Chapter 11: Common Problems and Troubleshooting

Possible causes and measures for handling the phenomenon

Droplet instability/jumping. If there are bubbles in the sheath fluid filter, perform manual defoaming in Chapter 5 and repeat if necessary

Chip blockage: If the sample is not filtered or the particle diameter is too large to clear, a new chip needs to be replaced; Ensure that all samples pass through the filter element

Automatic calibration failed due to expired calibration beads, insufficient mixing, or improper temperature. Prepare fresh calibration beads (≤ 7 days) and shake the mixture thoroughly

Sort out abnormal deflection plates that are dirty or damp. Clean the deflection plates thoroughly and dry them thoroughly; Check the voltage setting of the deflection plate

The pressure cannot be established. The sheath fluid tank is not properly sealed or the compression pump is not turned on. Check the sealing ring of the tank cover; Confirm that the power supply of the compression pump is turned on and the pressure gauge shows 6 bar

Chapter 12: Summary of Daily Maintenance Points

Before daily start-up: check the sheath fluid, waste liquid, DI water tank, and clean the sorting room.

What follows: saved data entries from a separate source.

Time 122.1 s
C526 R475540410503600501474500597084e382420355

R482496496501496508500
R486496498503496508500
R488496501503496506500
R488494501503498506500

After each sorting, strictly follow the shutdown cleaning process and do not skip it.

Weekly: Check the validity period of the calibration beads and replace them in a timely manner.

Monthly: Check the liquid flow pipeline for leaks, clean the instrument surface and fan filter.

Every six months: Deep maintenance is performed by facility professionals, including laser alignment, PMT calibration, and pipeline replacement.